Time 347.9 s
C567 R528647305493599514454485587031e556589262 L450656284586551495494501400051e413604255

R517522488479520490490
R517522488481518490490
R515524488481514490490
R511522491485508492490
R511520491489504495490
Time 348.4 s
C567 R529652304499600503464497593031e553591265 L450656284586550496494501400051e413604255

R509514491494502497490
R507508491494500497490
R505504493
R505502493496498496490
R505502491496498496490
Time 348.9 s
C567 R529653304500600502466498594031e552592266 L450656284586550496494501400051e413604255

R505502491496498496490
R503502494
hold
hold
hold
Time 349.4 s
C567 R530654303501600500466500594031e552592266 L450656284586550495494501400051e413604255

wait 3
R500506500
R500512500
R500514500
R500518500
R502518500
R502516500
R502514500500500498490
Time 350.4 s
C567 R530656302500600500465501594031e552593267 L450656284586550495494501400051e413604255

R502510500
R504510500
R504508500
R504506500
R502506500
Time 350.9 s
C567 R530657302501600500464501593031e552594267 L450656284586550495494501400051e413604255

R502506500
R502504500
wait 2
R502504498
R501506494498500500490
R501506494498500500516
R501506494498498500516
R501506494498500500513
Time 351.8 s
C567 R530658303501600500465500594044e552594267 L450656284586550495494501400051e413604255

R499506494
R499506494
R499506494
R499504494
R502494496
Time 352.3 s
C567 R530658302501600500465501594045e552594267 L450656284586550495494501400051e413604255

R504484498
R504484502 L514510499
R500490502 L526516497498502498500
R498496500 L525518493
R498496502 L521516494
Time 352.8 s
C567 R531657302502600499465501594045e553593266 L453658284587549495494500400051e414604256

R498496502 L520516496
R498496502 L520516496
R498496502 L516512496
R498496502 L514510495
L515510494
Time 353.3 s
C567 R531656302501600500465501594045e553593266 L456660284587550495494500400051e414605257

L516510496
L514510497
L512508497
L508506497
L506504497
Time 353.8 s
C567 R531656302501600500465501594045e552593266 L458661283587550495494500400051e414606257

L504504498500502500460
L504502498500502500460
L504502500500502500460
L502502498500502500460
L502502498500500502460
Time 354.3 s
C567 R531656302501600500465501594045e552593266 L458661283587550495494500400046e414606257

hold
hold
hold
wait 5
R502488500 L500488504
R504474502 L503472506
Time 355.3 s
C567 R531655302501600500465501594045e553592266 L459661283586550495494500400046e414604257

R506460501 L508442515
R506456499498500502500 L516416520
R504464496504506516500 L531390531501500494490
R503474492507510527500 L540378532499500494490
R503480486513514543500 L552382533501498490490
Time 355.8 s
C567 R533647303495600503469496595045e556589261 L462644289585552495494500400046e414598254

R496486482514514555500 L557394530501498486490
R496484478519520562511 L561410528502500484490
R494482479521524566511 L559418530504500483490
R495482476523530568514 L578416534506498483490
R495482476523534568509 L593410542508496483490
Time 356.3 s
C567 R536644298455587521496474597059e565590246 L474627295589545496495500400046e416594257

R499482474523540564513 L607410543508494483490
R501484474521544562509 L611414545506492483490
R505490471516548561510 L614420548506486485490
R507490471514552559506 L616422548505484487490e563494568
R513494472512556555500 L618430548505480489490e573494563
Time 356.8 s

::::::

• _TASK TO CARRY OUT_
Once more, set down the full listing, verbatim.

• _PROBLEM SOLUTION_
Time 347.9 s
C567 R528647305493599514454485587031e556589262 L450656284586551495494501400051e413604255

R517522488479520490490
R517522488481518490490
R515524488481514490490
R511522491485508492490
R511520491489504495490
Time 348.4 s
C567 R529652304499600503464497593031e553591265 L450656284586550496494501400051e413604255

R509514491494502497490
R507508491494500497490
R505504493
R505502493496498496490
R505502491496498496490
Time 348.9 s
C567 R529653304500600502466498594031e552592266 L450656284586550496494501400051e413604255

R505502491496498496490
R503502494
hold
hold
hold
Time 349.4 s
C567 R530654303501600500466500594031e552592266 L450656284586550495494501400051e413604255

wait 3
R500506500
R500512500
R500514500
R500518500
R502518500
R502516500
R502514500500500498490
Time 350.4 s
C567 R530656302500600500465501594031e552593267 L450656284586550495494501400051e413604255

R502510500
R504510500
R504508500
R504506500
R502506500
Time 350.9 s
C567 R530657302501600500464501593031e552594267 L450656284586550495494501400051e413604255

R502506500
R502504500
wait 2
R502504498
R501506494498500500490
R501506494498500500516
R501506494498498500516
R501506494498500500513
Time 351.8 s
C567 R530658303501600500465500594044e552594267 L450656284586550495494501400051e413604255

R499506494
R499506494
R499506494
R499504494
R502494496
Time 352.3 s
C567 R530658302501600500465501594045e552594267 L450656284586550495494501400051e413604255

R504484498
R504484502 L514510499
R500490502 L526516497498502498500
R498496500 L525518493
R498496502 L521516494
Time 352.8 s
C567 R531657302502600499465501594045e553593266 L453658284587549495494500400051e414604256

R498496502 L520516496
R498496502 L520516496
R498496502 L516512496
R498496502 L514510495
L515510494
Time 353.3 s
C567 R531656302501600500465501594045e553593266 L456660284587550495494500400051e414605257

L516510496
L514510497
L512508497
L508506497
L506504497
Time 353.8 s
C567 R531656302501600500465501594045e552593266 L458661283587550495494500400051e414606257

L504504498500502500460
L504502498500502500460
L504502500500502500460
L502502498500502500460
L502502498500500502460
Time 354.3 s
C567 R531656302501600500465501594045e552593266 L458661283587550495494500400046e414606257

hold
hold
hold
wait 5
R502488500 L500488504
R504474502 L503472506
Time 355.3 s
C567 R531655302501600500465501594045e553592266 L459661283586550495494500400046e414604257

R506460501 L508442515
R506456499498500502500 L516416520
R504464496504506516500 L531390531501500494490
R503474492507510527500 L540378532499500494490
R503480486513514543500 L552382533501498490490
Time 355.8 s
C567 R533647303495600503469496595045e556589261 L462644289585552495494500400046e414598254

R496486482514514555500 L557394530501498486490
R496484478519520562511 L561410528502500484490
R494482479521524566511 L559418530504500483490
R495482476523530568514 L578416534506498483490
R495482476523534568509 L593410542508496483490
Time 356.3 s
C567 R536644298455587521496474597059e565590246 L474627295589545496495500400046e416594257

R499482474523540564513 L607410543508494483490
R501484474521544562509 L611414545506492483490
R505490471516548561510 L614420548506486485490
R507490471514552559506 L616422548505484487490e563494568
R513494472512556555500 L618430548505480489490e573494563
Time 356.8 s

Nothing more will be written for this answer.